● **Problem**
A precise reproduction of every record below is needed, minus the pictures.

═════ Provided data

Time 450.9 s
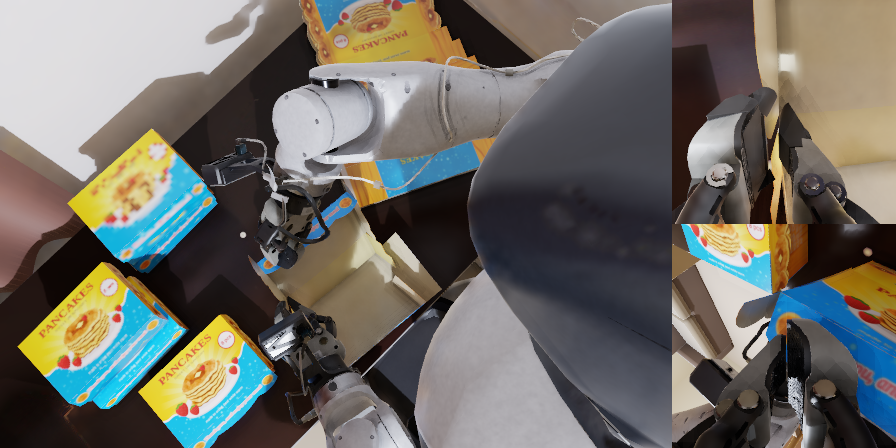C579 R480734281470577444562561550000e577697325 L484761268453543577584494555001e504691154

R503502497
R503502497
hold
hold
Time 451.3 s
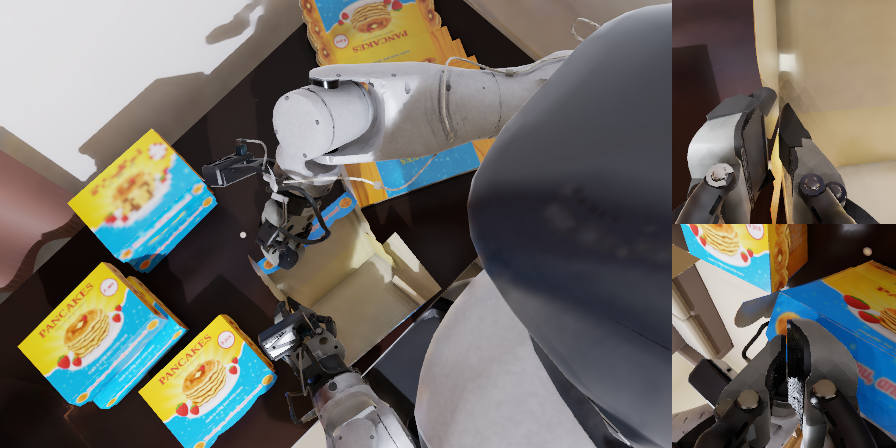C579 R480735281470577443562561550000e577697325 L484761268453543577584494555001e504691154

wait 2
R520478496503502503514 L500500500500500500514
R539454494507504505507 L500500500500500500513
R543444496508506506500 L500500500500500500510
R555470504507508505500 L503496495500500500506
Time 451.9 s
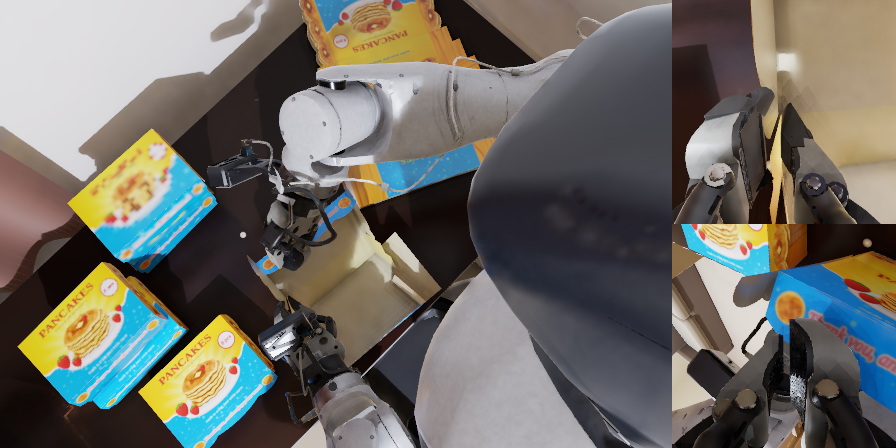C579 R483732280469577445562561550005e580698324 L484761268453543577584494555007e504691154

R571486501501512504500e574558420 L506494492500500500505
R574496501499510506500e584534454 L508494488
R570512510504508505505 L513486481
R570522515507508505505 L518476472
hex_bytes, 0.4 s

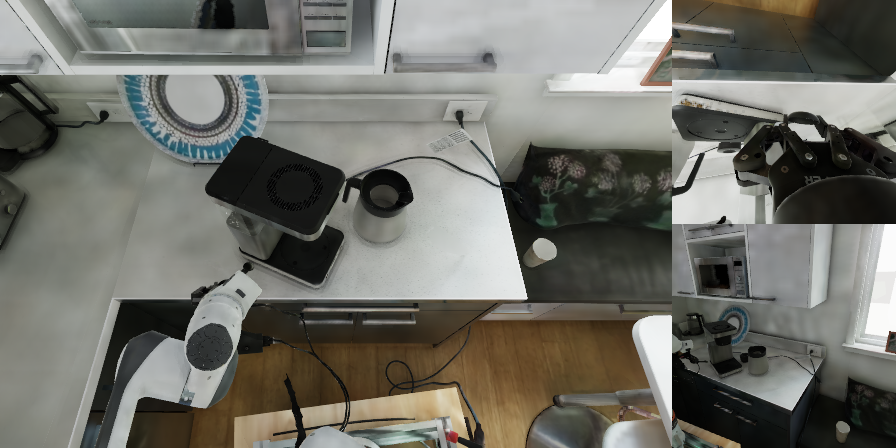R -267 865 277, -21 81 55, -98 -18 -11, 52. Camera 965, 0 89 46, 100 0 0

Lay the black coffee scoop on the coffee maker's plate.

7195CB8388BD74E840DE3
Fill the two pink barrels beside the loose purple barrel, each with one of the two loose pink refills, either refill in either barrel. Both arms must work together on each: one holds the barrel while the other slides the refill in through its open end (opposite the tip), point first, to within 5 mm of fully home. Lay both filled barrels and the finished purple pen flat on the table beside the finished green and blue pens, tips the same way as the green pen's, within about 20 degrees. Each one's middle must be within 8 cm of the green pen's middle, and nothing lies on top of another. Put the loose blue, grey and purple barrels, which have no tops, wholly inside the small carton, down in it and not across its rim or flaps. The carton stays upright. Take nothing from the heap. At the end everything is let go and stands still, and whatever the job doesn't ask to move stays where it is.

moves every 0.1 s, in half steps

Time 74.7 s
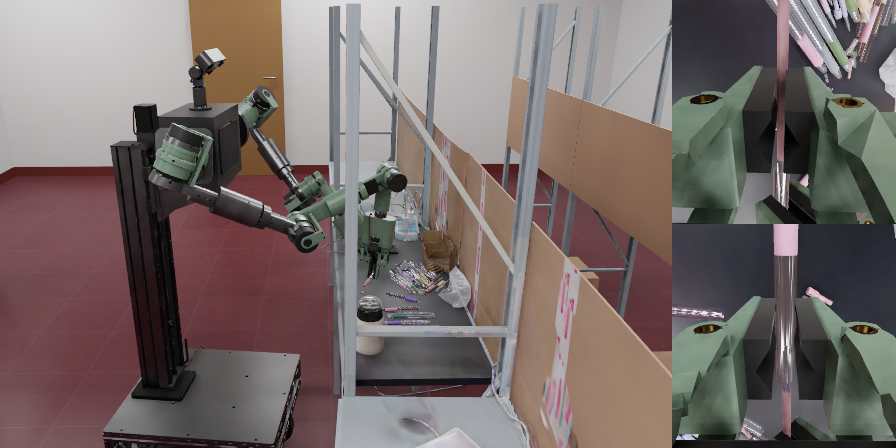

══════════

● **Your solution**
Time 450.9 s
C579 R480734281470577444562561550000e577697325 L484761268453543577584494555001e504691154

R503502497
R503502497
hold
hold
Time 451.3 s
C579 R480735281470577443562561550000e577697325 L484761268453543577584494555001e504691154

wait 2
R520478496503502503514 L500500500500500500514
R539454494507504505507 L500500500500500500513
R543444496508506506500 L500500500500500500510
R555470504507508505500 L503496495500500500506
Time 451.9 s
C579 R483732280469577445562561550005e580698324 L484761268453543577584494555007e504691154

R571486501501512504500e574558420 L506494492500500500505
R574496501499510506500e584534454 L508494488
R570512510504508505505 L513486481
R570522515507508505505 L518476472
hex_bytes, 0.4 s

R -267 865 277, -21 81 55, -98 -18 -11, 52. Camera 965, 0 89 46, 100 0 0

Lay the black coffee scoop on the coffee maker's plate.

7195CB8388BD74E840DE3
Fill the two pink barrels beside the loose purple barrel, each with one of the two loose pink refills, either refill in either barrel. Both arms must work together on each: one holds the barrel while the other slides the refill in through its open end (opposite the tip), point first, to within 5 mm of fully home. Lay both filled barrels and the finished purple pen flat on the table beside the finished green and blue pens, tips the same way as the green pen's, within about 20 degrees. Each one's middle must be within 8 cm of the green pen's middle, and nothing lies on top of another. Put the loose blue, grey and purple barrels, which have no tops, wholly inside the small carton, down in it and not across its rim or flaps. The carton stays upright. Take nothing from the heap. At the end everything is let go and stands still, and whatever the job doesn't ask to move stays where it is.

moves every 0.1 s, in half steps

Time 74.7 s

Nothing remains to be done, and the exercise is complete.